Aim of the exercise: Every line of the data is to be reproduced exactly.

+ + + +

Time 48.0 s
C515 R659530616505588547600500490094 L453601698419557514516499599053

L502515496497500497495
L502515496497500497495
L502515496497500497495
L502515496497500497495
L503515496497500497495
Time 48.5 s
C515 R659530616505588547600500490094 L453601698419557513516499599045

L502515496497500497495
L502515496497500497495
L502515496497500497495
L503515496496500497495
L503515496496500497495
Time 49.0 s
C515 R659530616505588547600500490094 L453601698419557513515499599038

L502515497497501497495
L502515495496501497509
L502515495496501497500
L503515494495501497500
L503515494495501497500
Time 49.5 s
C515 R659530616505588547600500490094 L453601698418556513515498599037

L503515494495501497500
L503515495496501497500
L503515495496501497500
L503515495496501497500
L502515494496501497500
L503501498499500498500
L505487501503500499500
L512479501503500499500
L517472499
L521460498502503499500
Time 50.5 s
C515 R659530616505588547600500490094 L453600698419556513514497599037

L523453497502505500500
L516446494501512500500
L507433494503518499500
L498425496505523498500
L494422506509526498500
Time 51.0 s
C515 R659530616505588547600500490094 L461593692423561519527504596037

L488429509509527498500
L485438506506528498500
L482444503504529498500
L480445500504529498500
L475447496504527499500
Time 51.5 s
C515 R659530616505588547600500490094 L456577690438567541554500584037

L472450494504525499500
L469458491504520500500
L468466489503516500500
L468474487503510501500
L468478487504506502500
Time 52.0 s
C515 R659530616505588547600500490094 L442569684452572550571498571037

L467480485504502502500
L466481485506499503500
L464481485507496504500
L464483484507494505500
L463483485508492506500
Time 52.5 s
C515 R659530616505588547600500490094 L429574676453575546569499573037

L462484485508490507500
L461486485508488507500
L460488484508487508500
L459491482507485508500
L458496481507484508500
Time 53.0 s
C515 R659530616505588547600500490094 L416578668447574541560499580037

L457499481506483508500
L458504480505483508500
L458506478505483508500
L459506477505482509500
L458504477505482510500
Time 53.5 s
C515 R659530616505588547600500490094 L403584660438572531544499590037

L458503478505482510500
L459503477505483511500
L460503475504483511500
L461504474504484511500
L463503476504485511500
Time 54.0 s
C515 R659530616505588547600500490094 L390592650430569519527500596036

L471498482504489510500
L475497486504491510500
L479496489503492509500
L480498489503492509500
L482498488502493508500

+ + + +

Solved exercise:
Time 48.0 s
C515 R659530616505588547600500490094 L453601698419557514516499599053

L502515496497500497495
L502515496497500497495
L502515496497500497495
L502515496497500497495
L503515496497500497495
Time 48.5 s
C515 R659530616505588547600500490094 L453601698419557513516499599045

L502515496497500497495
L502515496497500497495
L502515496497500497495
L503515496496500497495
L503515496496500497495
Time 49.0 s
C515 R659530616505588547600500490094 L453601698419557513515499599038

L502515497497501497495
L502515495496501497509
L502515495496501497500
L503515494495501497500
L503515494495501497500
Time 49.5 s
C515 R659530616505588547600500490094 L453601698418556513515498599037

L503515494495501497500
L503515495496501497500
L503515495496501497500
L503515495496501497500
L502515494496501497500
L503501498499500498500
L505487501503500499500
L512479501503500499500
L517472499
L521460498502503499500
Time 50.5 s
C515 R659530616505588547600500490094 L453600698419556513514497599037

L523453497502505500500
L516446494501512500500
L507433494503518499500
L498425496505523498500
L494422506509526498500
Time 51.0 s
C515 R659530616505588547600500490094 L461593692423561519527504596037

L488429509509527498500
L485438506506528498500
L482444503504529498500
L480445500504529498500
L475447496504527499500
Time 51.5 s
C515 R659530616505588547600500490094 L456577690438567541554500584037

L472450494504525499500
L469458491504520500500
L468466489503516500500
L468474487503510501500
L468478487504506502500
Time 52.0 s
C515 R659530616505588547600500490094 L442569684452572550571498571037

L467480485504502502500
L466481485506499503500
L464481485507496504500
L464483484507494505500
L463483485508492506500
Time 52.5 s
C515 R659530616505588547600500490094 L429574676453575546569499573037

L462484485508490507500
L461486485508488507500
L460488484508487508500
L459491482507485508500
L458496481507484508500
Time 53.0 s
C515 R659530616505588547600500490094 L416578668447574541560499580037

L457499481506483508500
L458504480505483508500
L458506478505483508500
L459506477505482509500
L458504477505482510500
Time 53.5 s
C515 R659530616505588547600500490094 L403584660438572531544499590037

L458503478505482510500
L459503477505483511500
L460503475504483511500
L461504474504484511500
L463503476504485511500
Time 54.0 s
C515 R659530616505588547600500490094 L390592650430569519527500596036

L471498482504489510500
L475497486504491510500
L479496489503492509500
L480498489503492509500
L482498488502493508500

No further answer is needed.